Biologia dell’anima

Ho letto con interesse e piacere il libro di Maurilio Orbecchi “Biologia dell’anima”, Bollati Boringhieri http://www.ibs.it/code/9788833926483/orbecchi-maurilio/biologia-dell-anima.html.
Conosco l’autore, ne avevo già parlato in questo post http://wp.me/s2K0NN-janet, in occasione dell’uscita del libro di Janet di cui aveva scritto la prefazione.
Quello che ho provato leggendo il suo libro ora è stato un grande senso di libertà.
Maurilio Orbecchi rivede i grandi “dogmi” della psicoanalisi alla luce delle neuroscienze: porta un pensiero scientifico laddove per così tanti anni è fiorito un pensiero ideologico, un’adesione poco critica a un sapere di scuola.
Non parlerò dei contenuti: per quelli vi invito a leggere il libro, scritto bene e accessibile anche ai non strettamente addetti ai lavori.
Quello che voglio condividere è la sensazione liberatoria che mi ha trasmesso. Vengo da una formazione analitica psicodinamica junghiana, ma anche quella freudiana è stata per me oggetto di studio. Per anni abbiamo parlato di transfert, complesso di Edipo, archetipi… E che questi (ed altri) concetti fossero così chiari per me, non direi. Ma ci consideravamo umanisti, mica scienziati. Il potere evocativo delle metafore, anche se talvolta un po’ fumose, era orgogliosamente più ricco e complesso di una qualunque dimostrazione scientifica.
Poi negli anni, altri studi, altre letture hanno iniziato a fare presa nella mia formazione. I vecchi concetti sono rimasti in sottofondo, e altri hanno cominciato a farsi pratica. Il bello del libro di Maurilio Orbecchi è che in modo sistematico riprende i concetti fondanti della psicoanalisi e li rivede alla luce delle scoperte delle neuroscienze.

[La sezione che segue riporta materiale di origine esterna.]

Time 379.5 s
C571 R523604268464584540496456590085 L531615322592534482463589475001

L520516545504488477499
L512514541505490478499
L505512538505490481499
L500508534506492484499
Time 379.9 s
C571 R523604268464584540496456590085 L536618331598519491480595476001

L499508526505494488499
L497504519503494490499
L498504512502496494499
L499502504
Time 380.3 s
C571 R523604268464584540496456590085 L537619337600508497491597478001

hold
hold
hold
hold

Ecco, leggendo spesso ho pensato a quanti concetti noi psicologi abbiamo dato per veri, senza che lo fossero, a quanta forza ha il pensiero che si nutre di emozioni, quanto lo spirito del tempo in cui siamo immersi condiziona non solo la nostra visione del mondo ma il nostro stesso pensiero.

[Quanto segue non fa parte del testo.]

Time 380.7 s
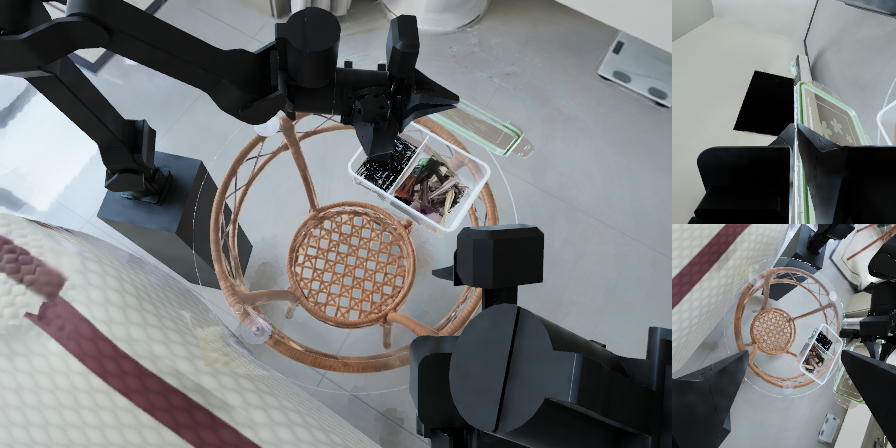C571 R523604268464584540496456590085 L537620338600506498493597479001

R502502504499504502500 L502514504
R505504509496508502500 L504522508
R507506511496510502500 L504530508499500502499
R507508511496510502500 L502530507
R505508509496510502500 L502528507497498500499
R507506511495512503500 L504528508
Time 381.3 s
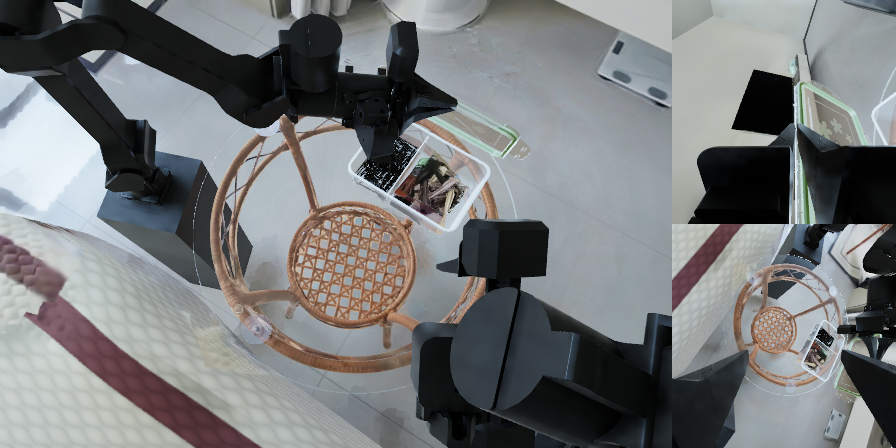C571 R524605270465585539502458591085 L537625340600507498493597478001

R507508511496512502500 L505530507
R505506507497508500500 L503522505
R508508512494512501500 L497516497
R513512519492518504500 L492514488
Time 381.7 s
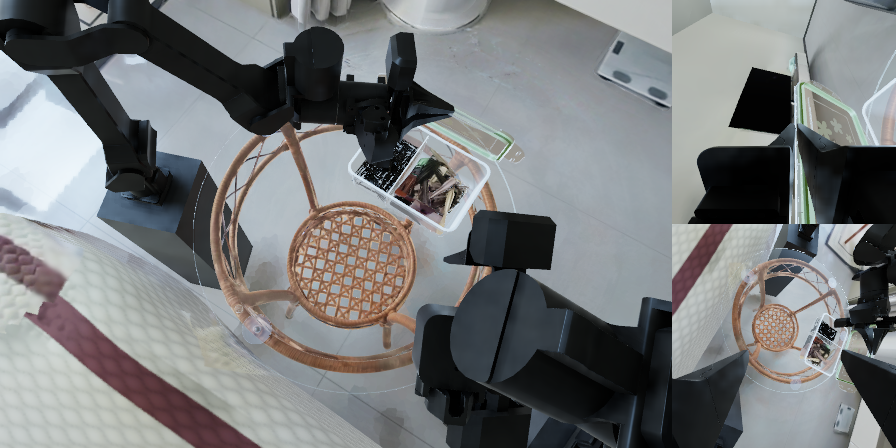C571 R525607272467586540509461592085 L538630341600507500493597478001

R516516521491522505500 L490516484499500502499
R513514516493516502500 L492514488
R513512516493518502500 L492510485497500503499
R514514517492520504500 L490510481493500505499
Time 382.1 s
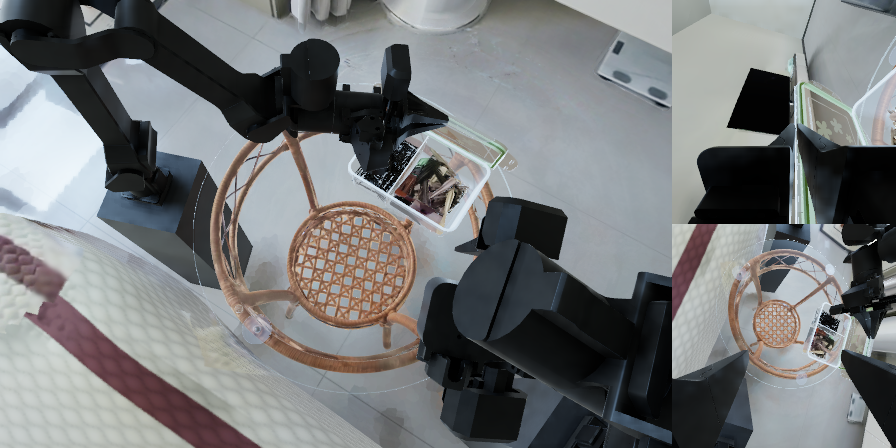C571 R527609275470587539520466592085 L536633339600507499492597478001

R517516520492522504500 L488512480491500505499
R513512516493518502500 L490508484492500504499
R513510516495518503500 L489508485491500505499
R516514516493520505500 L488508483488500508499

“Laicità non significa solo chiusura agli elementi religiosi e irrazionali nel setting; significa anche non sostituire la religione tradizionale con le credenze del modello metafisico-psicologico di riferimento della propria scuola. Questo significa saper riconoscere le debolezze del proprio quadro teorico: non c’è laicità quando si rimane attaccati a ipotesi non confermate e non è scientifico evitare il confronto con tutte le discipline scientifiche che hanno a che fare con il comportamento e il sistema mente/cervello. La laicità scientifica presuppone la disponibilità al sacrificio delle parti superate del proprio modello interpretativo.” (pag.160)

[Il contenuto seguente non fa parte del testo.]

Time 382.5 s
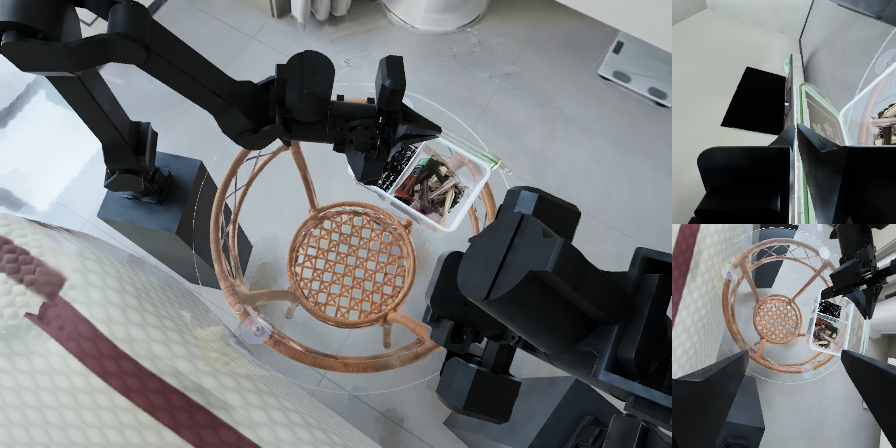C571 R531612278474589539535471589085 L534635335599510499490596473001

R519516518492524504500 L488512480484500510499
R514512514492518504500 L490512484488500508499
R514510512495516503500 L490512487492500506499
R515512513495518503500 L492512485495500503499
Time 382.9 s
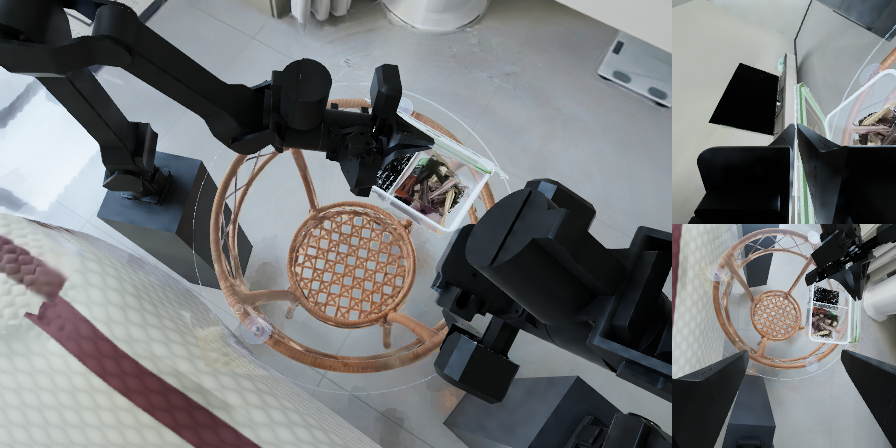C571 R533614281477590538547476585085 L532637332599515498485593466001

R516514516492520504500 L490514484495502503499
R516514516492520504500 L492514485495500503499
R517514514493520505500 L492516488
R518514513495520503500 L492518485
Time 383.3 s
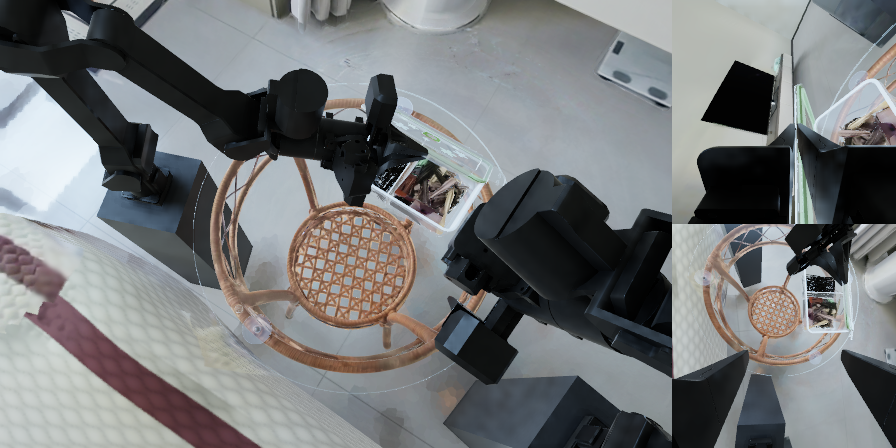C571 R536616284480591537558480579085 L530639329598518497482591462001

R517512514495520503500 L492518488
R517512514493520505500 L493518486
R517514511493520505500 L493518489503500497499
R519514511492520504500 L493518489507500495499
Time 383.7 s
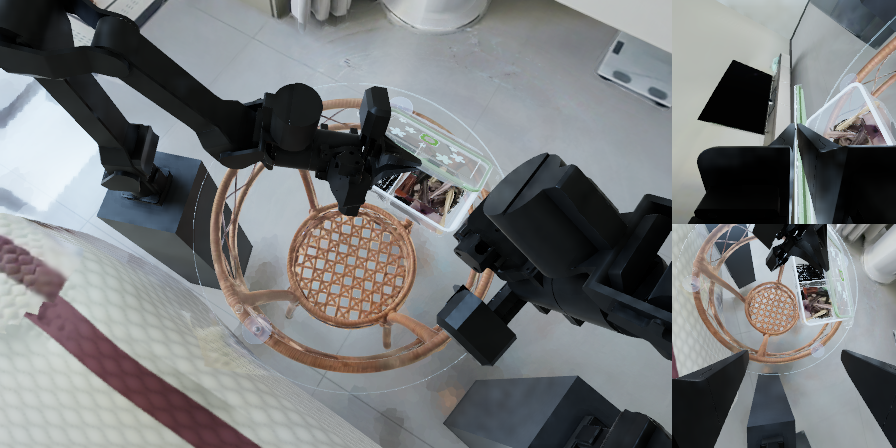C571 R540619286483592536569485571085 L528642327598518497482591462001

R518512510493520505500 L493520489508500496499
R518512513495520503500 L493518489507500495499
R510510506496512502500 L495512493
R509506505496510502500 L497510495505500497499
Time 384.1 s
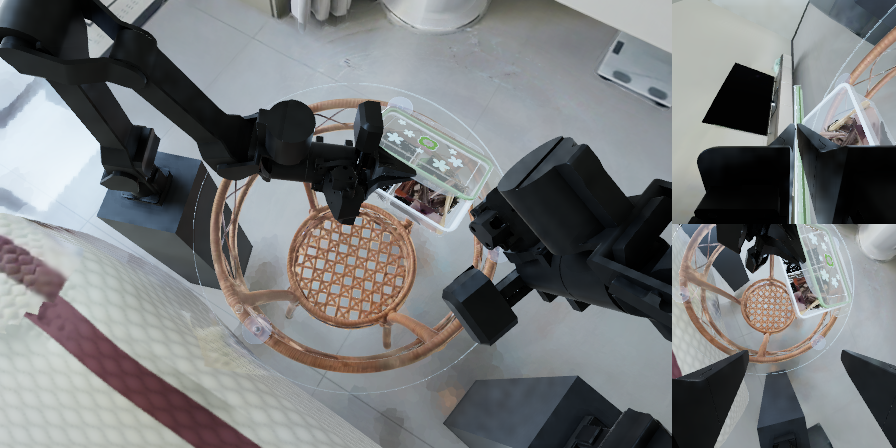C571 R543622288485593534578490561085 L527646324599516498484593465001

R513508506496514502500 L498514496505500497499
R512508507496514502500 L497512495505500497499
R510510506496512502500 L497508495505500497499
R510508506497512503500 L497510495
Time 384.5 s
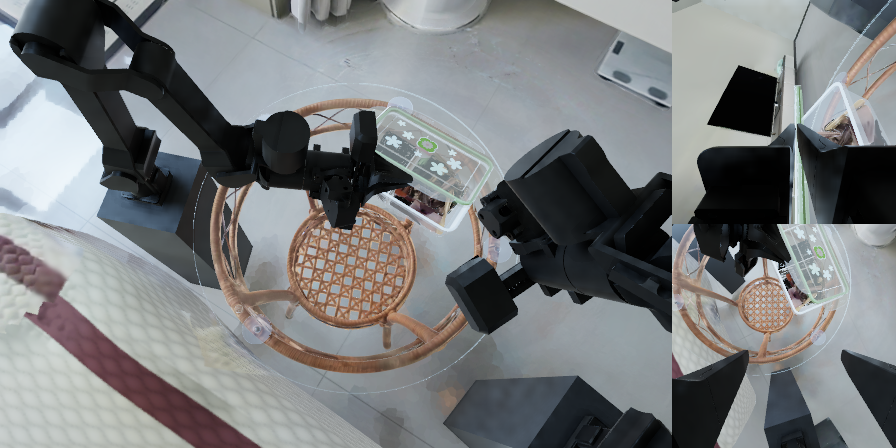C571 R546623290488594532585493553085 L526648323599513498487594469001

Questo trovo meraviglioso del mondo laico: la libertà. Libertà di pensare, dialogare, mettere in discussione. Libertà di confrontarsi e impegno morale per mantenere una mente aperta e critica.
“Cambiare è difficile. È doloroso abbandonare schemi e riferimenti sostenuti per decenni. Si tratta di modi di pensare che sono diventati compagni di strada che ci hanno orientato per tanto tempo. Eppure, occorre essere disposti a una trattativa continua con il vecchio modo di pensare.” (pag.161).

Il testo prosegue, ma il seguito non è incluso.